The Commonwealth Fund, which rates health care delivery, has the U.S. fifth in quality of care, but last in efficiency and equity, largely because of time spent with administrative issues, duplicative medical testing, and insurance disputes.
We’re also last in healthiness, largely reflecting lifestyle choices. The U.S. obesity rate in 2013 was 35.3%. The OCED average was 19%. Chronic diseases, including diabetes and heart disease, constitute 85% of health care costs.
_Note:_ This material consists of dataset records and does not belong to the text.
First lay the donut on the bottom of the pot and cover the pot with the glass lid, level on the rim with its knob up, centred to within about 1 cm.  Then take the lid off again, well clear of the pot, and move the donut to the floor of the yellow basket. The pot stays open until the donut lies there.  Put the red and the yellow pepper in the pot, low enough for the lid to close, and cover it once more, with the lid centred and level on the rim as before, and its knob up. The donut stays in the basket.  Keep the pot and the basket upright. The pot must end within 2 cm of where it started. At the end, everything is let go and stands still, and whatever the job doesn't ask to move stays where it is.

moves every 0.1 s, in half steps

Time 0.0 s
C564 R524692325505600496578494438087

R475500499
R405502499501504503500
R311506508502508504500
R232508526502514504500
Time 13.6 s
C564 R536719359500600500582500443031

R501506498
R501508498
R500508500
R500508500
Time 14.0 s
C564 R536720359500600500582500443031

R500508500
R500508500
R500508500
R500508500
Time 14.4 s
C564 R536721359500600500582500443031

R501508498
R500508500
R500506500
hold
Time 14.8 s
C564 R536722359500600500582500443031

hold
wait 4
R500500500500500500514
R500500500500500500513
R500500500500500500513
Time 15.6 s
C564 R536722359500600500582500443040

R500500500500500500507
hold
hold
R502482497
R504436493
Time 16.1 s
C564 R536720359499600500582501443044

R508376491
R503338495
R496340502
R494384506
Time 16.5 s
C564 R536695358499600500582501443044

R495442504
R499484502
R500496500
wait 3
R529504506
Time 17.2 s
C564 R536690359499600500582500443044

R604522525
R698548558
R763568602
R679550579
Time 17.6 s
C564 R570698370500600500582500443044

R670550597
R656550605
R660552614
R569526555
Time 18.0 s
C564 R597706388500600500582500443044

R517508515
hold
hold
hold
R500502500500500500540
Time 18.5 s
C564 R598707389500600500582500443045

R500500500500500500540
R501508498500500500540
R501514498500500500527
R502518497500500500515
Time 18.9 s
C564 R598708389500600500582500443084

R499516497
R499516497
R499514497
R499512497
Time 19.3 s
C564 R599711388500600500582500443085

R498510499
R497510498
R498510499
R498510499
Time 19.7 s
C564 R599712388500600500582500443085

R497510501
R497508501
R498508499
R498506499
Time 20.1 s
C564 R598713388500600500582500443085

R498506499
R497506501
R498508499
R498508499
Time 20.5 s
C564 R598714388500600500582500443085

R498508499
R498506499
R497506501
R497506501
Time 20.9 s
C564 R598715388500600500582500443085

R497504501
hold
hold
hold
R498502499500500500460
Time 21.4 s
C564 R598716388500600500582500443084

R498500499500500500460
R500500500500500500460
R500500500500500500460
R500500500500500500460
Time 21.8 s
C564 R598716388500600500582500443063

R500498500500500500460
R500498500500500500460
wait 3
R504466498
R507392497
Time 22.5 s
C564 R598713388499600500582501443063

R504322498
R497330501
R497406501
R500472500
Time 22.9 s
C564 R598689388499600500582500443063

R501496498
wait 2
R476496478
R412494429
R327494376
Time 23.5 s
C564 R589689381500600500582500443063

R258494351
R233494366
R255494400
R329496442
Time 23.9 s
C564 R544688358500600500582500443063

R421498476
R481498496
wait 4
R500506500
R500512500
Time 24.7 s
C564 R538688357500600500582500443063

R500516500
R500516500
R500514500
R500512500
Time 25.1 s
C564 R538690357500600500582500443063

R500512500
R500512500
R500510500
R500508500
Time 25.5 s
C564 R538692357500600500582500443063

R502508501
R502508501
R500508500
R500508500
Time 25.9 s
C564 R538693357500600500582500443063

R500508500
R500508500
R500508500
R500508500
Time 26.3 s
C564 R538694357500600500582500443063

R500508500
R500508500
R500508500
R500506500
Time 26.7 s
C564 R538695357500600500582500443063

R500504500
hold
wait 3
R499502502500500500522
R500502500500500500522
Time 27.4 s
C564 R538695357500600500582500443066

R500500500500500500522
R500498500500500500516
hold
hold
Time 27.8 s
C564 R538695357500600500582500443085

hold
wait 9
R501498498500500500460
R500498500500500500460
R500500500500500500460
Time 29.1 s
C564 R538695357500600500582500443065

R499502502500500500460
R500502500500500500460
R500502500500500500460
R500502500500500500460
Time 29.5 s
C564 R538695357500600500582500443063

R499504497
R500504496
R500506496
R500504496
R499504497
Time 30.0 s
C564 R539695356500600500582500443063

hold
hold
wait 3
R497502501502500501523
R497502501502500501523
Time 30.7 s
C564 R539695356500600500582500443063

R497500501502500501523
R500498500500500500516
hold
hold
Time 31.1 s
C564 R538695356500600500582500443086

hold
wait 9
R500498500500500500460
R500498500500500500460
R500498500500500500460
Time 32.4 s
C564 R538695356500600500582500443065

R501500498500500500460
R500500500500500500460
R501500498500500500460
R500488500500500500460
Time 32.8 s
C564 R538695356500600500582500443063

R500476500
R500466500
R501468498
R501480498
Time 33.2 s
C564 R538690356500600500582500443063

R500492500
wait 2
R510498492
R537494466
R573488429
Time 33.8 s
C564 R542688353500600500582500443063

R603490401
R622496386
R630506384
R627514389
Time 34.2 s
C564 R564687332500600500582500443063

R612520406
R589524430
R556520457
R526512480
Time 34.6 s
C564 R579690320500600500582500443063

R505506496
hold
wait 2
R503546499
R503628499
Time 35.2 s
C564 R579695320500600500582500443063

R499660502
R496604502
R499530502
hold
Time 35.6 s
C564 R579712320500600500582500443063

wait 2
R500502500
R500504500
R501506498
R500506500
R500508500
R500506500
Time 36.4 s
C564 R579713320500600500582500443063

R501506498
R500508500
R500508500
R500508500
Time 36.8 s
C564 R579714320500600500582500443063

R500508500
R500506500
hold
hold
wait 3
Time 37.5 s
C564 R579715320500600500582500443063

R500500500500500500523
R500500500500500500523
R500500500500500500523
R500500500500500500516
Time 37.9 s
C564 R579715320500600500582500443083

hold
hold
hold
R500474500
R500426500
The sickest 5% of Americans devour half of health care costs, the healthiest 50% only 3%. Donald Trump was right in 2000 when he (or someone) wrote in “The America We Deserve,” “We must have universal health care. Just imagine the improved quality of life for our society as a whole.”
The U.S. must get in step with the industrialized world. The crazy-quilt system of employer-based insurance, Obamacare, Medicare, Medicaid, and the Veterans Administration is a mess.
Forget labels. We need a streamlined, less expensive system designed for the common good.